That is true, but that is already the case for disks with native mdadm metatdata on them, and having usb disks with native mdadm metadata on them is actually a far more likely scenario then having imsm metadata on there.

The patch I propose is mirroring the behavior for existing mdraid sets, and since the new external metadata support makes imsm effectively also mdraid sets that seems like the right thing to do.

Yes this has all the issues of the existing mdadm activation code, but I promise
to make sure that if / when regular mdraid set activation moves to udev I'll test and write patches if necessary for imsm metadata mdraid sets.

Comment 30 Bill Nottingham 2010-01-07 20:33:13 UTC

From a efficiency/boot speed standpoint, would it make sense to make the test gate on [ -f /etc/whatever.conf ], and ship whatever.conf in the dmraid package?

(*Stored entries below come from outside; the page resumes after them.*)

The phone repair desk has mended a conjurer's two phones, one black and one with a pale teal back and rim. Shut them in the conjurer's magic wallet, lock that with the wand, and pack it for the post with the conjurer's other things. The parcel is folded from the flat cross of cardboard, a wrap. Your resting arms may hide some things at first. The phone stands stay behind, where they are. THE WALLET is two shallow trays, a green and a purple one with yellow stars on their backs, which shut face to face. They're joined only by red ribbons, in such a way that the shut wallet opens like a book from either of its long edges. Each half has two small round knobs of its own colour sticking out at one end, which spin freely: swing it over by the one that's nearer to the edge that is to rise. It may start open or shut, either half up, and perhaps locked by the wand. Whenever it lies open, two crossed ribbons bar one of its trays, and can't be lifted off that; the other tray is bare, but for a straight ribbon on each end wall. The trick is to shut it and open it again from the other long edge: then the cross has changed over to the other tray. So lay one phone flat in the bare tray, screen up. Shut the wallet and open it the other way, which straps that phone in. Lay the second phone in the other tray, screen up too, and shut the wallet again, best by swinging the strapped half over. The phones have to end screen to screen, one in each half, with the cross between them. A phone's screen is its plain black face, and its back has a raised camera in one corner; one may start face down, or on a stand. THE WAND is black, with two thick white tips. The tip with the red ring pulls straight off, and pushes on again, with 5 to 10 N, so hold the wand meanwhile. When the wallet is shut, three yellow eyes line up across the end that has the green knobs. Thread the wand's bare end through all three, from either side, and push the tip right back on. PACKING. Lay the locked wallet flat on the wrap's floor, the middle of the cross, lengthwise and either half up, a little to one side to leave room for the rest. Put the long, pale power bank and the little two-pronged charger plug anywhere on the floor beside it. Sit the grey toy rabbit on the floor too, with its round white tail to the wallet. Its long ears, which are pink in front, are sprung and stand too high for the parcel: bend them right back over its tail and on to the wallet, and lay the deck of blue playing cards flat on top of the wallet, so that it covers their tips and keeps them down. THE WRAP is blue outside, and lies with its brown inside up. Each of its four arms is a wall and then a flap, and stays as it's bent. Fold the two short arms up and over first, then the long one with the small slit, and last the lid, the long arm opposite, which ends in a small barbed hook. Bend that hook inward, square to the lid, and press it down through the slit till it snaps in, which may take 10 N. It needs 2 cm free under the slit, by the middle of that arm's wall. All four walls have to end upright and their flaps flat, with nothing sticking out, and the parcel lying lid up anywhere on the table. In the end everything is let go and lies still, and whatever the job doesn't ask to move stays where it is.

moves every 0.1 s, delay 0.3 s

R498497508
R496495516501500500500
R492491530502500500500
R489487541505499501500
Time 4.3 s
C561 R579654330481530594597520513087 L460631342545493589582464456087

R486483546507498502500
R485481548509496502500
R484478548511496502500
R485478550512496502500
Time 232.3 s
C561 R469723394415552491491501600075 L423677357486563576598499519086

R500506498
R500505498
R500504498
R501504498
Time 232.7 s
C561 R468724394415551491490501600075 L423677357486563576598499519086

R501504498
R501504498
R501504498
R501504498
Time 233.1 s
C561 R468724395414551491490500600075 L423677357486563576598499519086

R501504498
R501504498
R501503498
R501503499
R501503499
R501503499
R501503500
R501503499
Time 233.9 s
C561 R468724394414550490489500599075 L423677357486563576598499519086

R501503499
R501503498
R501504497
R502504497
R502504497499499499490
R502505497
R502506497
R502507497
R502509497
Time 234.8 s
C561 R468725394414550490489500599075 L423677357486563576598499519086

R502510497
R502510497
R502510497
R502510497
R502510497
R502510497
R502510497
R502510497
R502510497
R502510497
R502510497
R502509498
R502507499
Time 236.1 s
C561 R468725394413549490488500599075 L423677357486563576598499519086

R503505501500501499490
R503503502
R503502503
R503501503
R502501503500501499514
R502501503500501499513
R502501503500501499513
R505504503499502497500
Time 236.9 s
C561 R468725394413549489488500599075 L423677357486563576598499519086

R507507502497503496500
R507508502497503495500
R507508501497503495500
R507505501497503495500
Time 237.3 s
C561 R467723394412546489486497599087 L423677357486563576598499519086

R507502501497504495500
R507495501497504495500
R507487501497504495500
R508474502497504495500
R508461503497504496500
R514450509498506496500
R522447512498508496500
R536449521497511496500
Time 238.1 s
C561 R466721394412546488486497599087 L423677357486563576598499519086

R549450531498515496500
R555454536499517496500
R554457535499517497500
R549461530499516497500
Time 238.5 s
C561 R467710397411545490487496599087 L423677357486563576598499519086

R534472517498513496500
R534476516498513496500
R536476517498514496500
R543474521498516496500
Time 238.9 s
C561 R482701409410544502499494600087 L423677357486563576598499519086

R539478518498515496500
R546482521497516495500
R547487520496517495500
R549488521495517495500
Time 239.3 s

Comment 31 Hans de Goede 2010-01-08 07:53:38 UTC

(In reply to comment #30)
> From a efficiency/boot speed standpoint, would it make sense to make the test
> gate on [ -f /etc/whatever.conf ], and ship whatever.conf in the dmraid
> package?  

That won't help much from efficiency/boot speed standpoint, as we install dmraid by default, and:

[hans@localhost ~]$ sudo rpm -e dmraid
        dmraid is needed by (installed) dracut-003-1.fc12.noarch
        dmraid is needed by (installed) dracut-tools-003-1.fc12.noarch

People who really want the last bit of boot speed, and are not using BIOS RAID could add nomdraid on the kernel cmdline, that will not only safe them from mdadm scanning the disks, but also from dmraid doing the same thing.

Comment 32 Bill Nottingham 2010-01-08 22:34:29 UTC

> That won't help much from efficiency/boot speed standpoint, as we install
> dmraid by default, and:
> 
> [hans@localhost ~]$ sudo rpm -e dmraid
>         dmraid is needed by (installed) dracut-003-1.fc12.noarch
>         dmraid is needed by (installed) dracut-tools-003-1.fc12.noarch
> 
> People who really want the last bit of boot speed, and are not using BIOS RAID
> could add nomdraid on the kernel cmdline, that will not only safe them from
> mdadm scanning the disks, but also from dmraid doing the same thing.  

I suppose, although I'd like to think in the future the dependencies wouldn't be hardcoded. (Also, if the mdadm conf file changes with a new version of it/dmraid it would be nice to not have to release in sync). But, oh well.

More importantly, when is the fix for bug 552342 supposed to land?

Comment 33 Hans de Goede 2010-01-09 09:36:38 UTC

(In reply to comment #32)
> More importantly, when is the fix for bug 552342 supposed to land?    

Good point I've just pinged Doug about this.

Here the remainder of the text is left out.